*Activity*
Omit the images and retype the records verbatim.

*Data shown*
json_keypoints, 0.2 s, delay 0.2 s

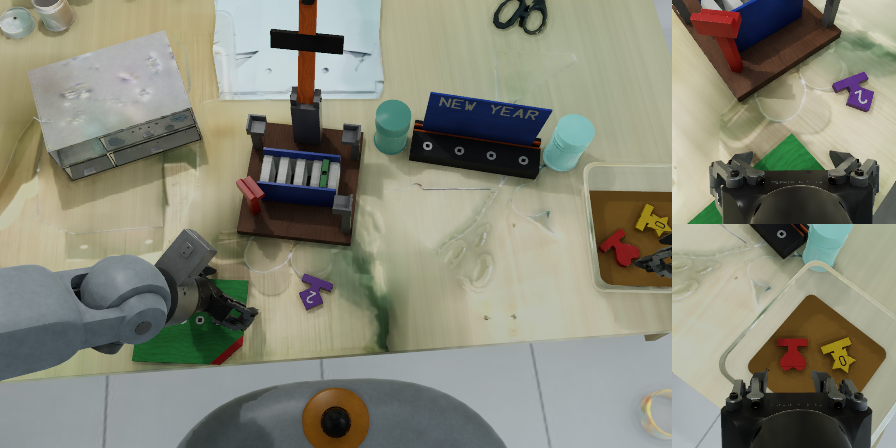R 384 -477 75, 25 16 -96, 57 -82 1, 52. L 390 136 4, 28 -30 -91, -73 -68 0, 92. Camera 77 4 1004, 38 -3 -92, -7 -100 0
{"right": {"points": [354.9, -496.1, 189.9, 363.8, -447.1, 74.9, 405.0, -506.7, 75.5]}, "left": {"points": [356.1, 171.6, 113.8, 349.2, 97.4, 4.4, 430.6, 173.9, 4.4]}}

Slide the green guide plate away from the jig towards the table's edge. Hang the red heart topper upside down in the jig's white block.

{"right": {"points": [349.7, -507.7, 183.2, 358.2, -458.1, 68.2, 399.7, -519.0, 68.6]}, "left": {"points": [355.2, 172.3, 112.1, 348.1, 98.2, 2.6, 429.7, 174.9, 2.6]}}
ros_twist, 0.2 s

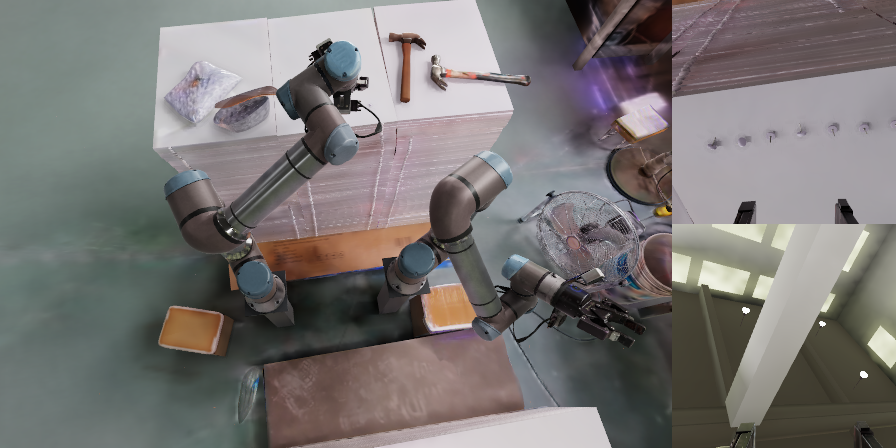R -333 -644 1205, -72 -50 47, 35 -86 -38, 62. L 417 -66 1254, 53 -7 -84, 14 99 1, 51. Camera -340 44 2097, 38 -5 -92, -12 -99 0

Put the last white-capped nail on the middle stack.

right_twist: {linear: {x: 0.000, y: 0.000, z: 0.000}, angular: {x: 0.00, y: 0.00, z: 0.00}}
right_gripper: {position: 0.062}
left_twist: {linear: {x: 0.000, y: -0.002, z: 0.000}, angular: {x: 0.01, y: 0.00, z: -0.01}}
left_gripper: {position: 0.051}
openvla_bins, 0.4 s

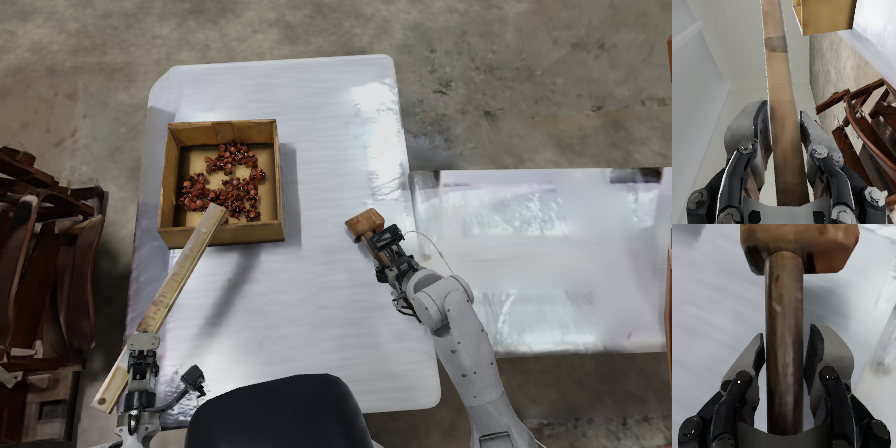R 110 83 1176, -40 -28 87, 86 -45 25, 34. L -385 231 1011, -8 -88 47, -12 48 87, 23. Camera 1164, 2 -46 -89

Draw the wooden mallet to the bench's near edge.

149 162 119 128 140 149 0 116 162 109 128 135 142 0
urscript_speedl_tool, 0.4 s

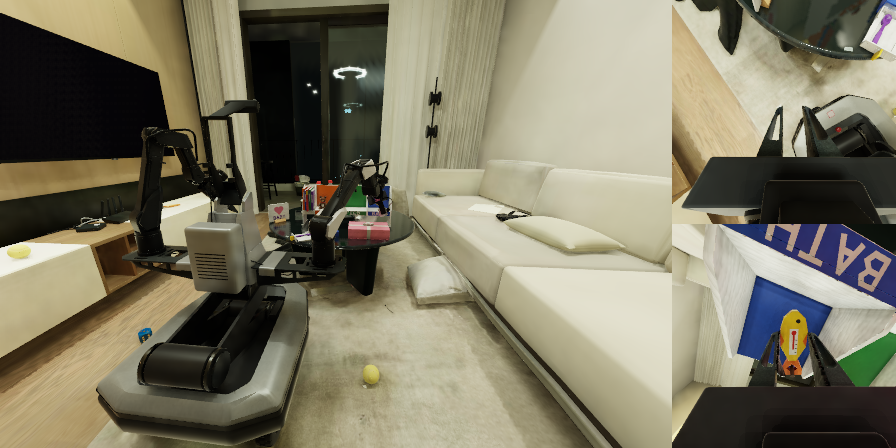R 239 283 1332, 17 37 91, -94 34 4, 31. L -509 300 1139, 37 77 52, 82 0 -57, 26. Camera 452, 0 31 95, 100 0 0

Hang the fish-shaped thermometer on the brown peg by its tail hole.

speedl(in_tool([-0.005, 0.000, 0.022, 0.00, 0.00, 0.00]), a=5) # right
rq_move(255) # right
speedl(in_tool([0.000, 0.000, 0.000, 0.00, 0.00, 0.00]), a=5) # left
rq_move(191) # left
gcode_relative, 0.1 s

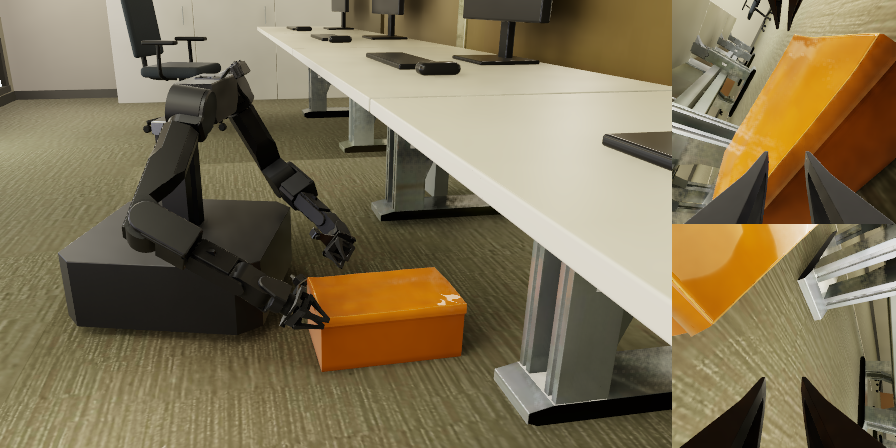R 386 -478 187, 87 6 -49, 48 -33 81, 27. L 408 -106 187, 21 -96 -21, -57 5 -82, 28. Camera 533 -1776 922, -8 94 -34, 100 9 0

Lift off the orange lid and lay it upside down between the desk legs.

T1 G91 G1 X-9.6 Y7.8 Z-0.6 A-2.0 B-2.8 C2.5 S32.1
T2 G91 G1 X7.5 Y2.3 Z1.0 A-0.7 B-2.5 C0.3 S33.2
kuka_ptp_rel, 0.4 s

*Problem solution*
json_keypoints, 0.2 s, delay 0.2 s

R 384 -477 75, 25 16 -96, 57 -82 1, 52. L 390 136 4, 28 -30 -91, -73 -68 0, 92. Camera 77 4 1004, 38 -3 -92, -7 -100 0
{"right": {"points": [354.9, -496.1, 189.9, 363.8, -447.1, 74.9, 405.0, -506.7, 75.5]}, "left": {"points": [356.1, 171.6, 113.8, 349.2, 97.4, 4.4, 430.6, 173.9, 4.4]}}

Slide the green guide plate away from the jig towards the table's edge. Hang the red heart topper upside down in the jig's white block.

{"right": {"points": [349.7, -507.7, 183.2, 358.2, -458.1, 68.2, 399.7, -519.0, 68.6]}, "left": {"points": [355.2, 172.3, 112.1, 348.1, 98.2, 2.6, 429.7, 174.9, 2.6]}}
ros_twist, 0.2 s

R -333 -644 1205, -72 -50 47, 35 -86 -38, 62. L 417 -66 1254, 53 -7 -84, 14 99 1, 51. Camera -340 44 2097, 38 -5 -92, -12 -99 0

Put the last white-capped nail on the middle stack.

right_twist: {linear: {x: 0.000, y: 0.000, z: 0.000}, angular: {x: 0.00, y: 0.00, z: 0.00}}
right_gripper: {position: 0.062}
left_twist: {linear: {x: 0.000, y: -0.002, z: 0.000}, angular: {x: 0.01, y: 0.00, z: -0.01}}
left_gripper: {position: 0.051}
openvla_bins, 0.4 s

R 110 83 1176, -40 -28 87, 86 -45 25, 34. L -385 231 1011, -8 -88 47, -12 48 87, 23. Camera 1164, 2 -46 -89

Draw the wooden mallet to the bench's near edge.

149 162 119 128 140 149 0 116 162 109 128 135 142 0
urscript_speedl_tool, 0.4 s

R 239 283 1332, 17 37 91, -94 34 4, 31. L -509 300 1139, 37 77 52, 82 0 -57, 26. Camera 452, 0 31 95, 100 0 0

Hang the fish-shaped thermometer on the brown peg by its tail hole.

speedl(in_tool([-0.005, 0.000, 0.022, 0.00, 0.00, 0.00]), a=5) # right
rq_move(255) # right
speedl(in_tool([0.000, 0.000, 0.000, 0.00, 0.00, 0.00]), a=5) # left
rq_move(191) # left
gcode_relative, 0.1 s

R 386 -478 187, 87 6 -49, 48 -33 81, 27. L 408 -106 187, 21 -96 -21, -57 5 -82, 28. Camera 533 -1776 922, -8 94 -34, 100 9 0

Lift off the orange lid and lay it upside down between the desk legs.

T1 G91 G1 X-9.6 Y7.8 Z-0.6 A-2.0 B-2.8 C2.5 S32.1
T2 G91 G1 X7.5 Y2.3 Z1.0 A-0.7 B-2.5 C0.3 S33.2
kuka_ptp_rel, 0.4 s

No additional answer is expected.